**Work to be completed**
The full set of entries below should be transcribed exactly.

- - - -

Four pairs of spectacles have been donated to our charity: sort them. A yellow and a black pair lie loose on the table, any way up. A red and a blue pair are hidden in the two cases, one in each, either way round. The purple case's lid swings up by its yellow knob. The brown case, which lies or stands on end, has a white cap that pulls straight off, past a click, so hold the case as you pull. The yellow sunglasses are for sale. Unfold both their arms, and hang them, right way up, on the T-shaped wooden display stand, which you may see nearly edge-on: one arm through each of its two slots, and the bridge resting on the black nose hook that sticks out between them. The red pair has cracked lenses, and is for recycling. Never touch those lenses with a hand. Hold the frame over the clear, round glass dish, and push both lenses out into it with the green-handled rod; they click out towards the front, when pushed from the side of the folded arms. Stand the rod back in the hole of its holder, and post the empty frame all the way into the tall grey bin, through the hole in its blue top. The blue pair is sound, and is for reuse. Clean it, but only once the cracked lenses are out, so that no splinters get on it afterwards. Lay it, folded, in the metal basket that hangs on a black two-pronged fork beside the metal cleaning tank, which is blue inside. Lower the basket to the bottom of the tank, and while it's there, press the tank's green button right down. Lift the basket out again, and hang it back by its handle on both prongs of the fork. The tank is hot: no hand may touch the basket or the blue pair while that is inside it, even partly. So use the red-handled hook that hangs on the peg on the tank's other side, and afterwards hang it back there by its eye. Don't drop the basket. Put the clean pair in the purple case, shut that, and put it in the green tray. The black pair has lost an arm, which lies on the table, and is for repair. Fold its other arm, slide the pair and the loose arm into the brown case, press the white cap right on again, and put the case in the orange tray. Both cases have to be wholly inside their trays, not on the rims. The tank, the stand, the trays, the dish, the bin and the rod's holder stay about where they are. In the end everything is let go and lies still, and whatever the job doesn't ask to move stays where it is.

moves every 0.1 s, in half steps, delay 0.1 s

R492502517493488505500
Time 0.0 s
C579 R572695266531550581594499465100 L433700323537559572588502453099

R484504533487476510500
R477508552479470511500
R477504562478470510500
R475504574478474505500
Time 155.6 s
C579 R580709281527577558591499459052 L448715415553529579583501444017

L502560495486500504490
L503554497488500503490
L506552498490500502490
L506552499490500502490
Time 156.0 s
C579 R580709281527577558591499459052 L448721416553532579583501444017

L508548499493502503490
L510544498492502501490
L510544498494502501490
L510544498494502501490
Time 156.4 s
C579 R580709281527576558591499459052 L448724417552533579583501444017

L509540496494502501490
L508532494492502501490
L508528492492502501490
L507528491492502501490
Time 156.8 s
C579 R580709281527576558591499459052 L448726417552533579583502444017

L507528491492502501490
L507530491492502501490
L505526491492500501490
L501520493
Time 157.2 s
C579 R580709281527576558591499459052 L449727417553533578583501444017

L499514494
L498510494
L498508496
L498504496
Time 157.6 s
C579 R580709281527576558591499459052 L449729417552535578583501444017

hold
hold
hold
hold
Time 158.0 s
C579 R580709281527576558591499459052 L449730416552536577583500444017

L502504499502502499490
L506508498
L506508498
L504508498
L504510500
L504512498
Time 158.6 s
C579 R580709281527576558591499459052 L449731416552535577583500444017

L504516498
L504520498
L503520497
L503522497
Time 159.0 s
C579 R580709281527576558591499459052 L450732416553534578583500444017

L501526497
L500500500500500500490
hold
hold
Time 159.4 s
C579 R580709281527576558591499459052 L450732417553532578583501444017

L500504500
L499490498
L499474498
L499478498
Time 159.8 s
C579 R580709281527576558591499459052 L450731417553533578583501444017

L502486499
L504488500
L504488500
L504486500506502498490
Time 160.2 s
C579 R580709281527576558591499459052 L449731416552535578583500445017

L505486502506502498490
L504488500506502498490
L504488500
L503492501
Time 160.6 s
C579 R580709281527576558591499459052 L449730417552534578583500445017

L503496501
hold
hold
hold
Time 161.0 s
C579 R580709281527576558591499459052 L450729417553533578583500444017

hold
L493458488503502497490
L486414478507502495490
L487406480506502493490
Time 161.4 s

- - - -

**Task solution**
Four pairs of spectacles have been donated to our charity: sort them. A yellow and a black pair lie loose on the table, any way up. A red and a blue pair are hidden in the two cases, one in each, either way round. The purple case's lid swings up by its yellow knob. The brown case, which lies or stands on end, has a white cap that pulls straight off, past a click, so hold the case as you pull. The yellow sunglasses are for sale. Unfold both their arms, and hang them, right way up, on the T-shaped wooden display stand, which you may see nearly edge-on: one arm through each of its two slots, and the bridge resting on the black nose hook that sticks out between them. The red pair has cracked lenses, and is for recycling. Never touch those lenses with a hand. Hold the frame over the clear, round glass dish, and push both lenses out into it with the green-handled rod; they click out towards the front, when pushed from the side of the folded arms. Stand the rod back in the hole of its holder, and post the empty frame all the way into the tall grey bin, through the hole in its blue top. The blue pair is sound, and is for reuse. Clean it, but only once the cracked lenses are out, so that no splinters get on it afterwards. Lay it, folded, in the metal basket that hangs on a black two-pronged fork beside the metal cleaning tank, which is blue inside. Lower the basket to the bottom of the tank, and while it's there, press the tank's green button right down. Lift the basket out again, and hang it back by its handle on both prongs of the fork. The tank is hot: no hand may touch the basket or the blue pair while that is inside it, even partly. So use the red-handled hook that hangs on the peg on the tank's other side, and afterwards hang it back there by its eye. Don't drop the basket. Put the clean pair in the purple case, shut that, and put it in the green tray. The black pair has lost an arm, which lies on the table, and is for repair. Fold its other arm, slide the pair and the loose arm into the brown case, press the white cap right on again, and put the case in the orange tray. Both cases have to be wholly inside their trays, not on the rims. The tank, the stand, the trays, the dish, the bin and the rod's holder stay about where they are. In the end everything is let go and lies still, and whatever the job doesn't ask to move stays where it is.

moves every 0.1 s, in half steps, delay 0.1 s

R492502517493488505500
Time 0.0 s
C579 R572695266531550581594499465100 L433700323537559572588502453099

R484504533487476510500
R477508552479470511500
R477504562478470510500
R475504574478474505500
Time 155.6 s
C579 R580709281527577558591499459052 L448715415553529579583501444017

L502560495486500504490
L503554497488500503490
L506552498490500502490
L506552499490500502490
Time 156.0 s
C579 R580709281527577558591499459052 L448721416553532579583501444017

L508548499493502503490
L510544498492502501490
L510544498494502501490
L510544498494502501490
Time 156.4 s
C579 R580709281527576558591499459052 L448724417552533579583501444017

L509540496494502501490
L508532494492502501490
L508528492492502501490
L507528491492502501490
Time 156.8 s
C579 R580709281527576558591499459052 L448726417552533579583502444017

L507528491492502501490
L507530491492502501490
L505526491492500501490
L501520493
Time 157.2 s
C579 R580709281527576558591499459052 L449727417553533578583501444017

L499514494
L498510494
L498508496
L498504496
Time 157.6 s
C579 R580709281527576558591499459052 L449729417552535578583501444017

hold
hold
hold
hold
Time 158.0 s
C579 R580709281527576558591499459052 L449730416552536577583500444017

L502504499502502499490
L506508498
L506508498
L504508498
L504510500
L504512498
Time 158.6 s
C579 R580709281527576558591499459052 L449731416552535577583500444017

L504516498
L504520498
L503520497
L503522497
Time 159.0 s
C579 R580709281527576558591499459052 L450732416553534578583500444017

L501526497
L500500500500500500490
hold
hold
Time 159.4 s
C579 R580709281527576558591499459052 L450732417553532578583501444017

L500504500
L499490498
L499474498
L499478498
Time 159.8 s
C579 R580709281527576558591499459052 L450731417553533578583501444017

L502486499
L504488500
L504488500
L504486500506502498490
Time 160.2 s
C579 R580709281527576558591499459052 L449731416552535578583500445017

L505486502506502498490
L504488500506502498490
L504488500
L503492501
Time 160.6 s
C579 R580709281527576558591499459052 L449730417552534578583500445017

L503496501
hold
hold
hold
Time 161.0 s
C579 R580709281527576558591499459052 L450729417553533578583500444017

hold
L493458488503502497490
L486414478507502495490
L487406480506502493490
Time 161.4 s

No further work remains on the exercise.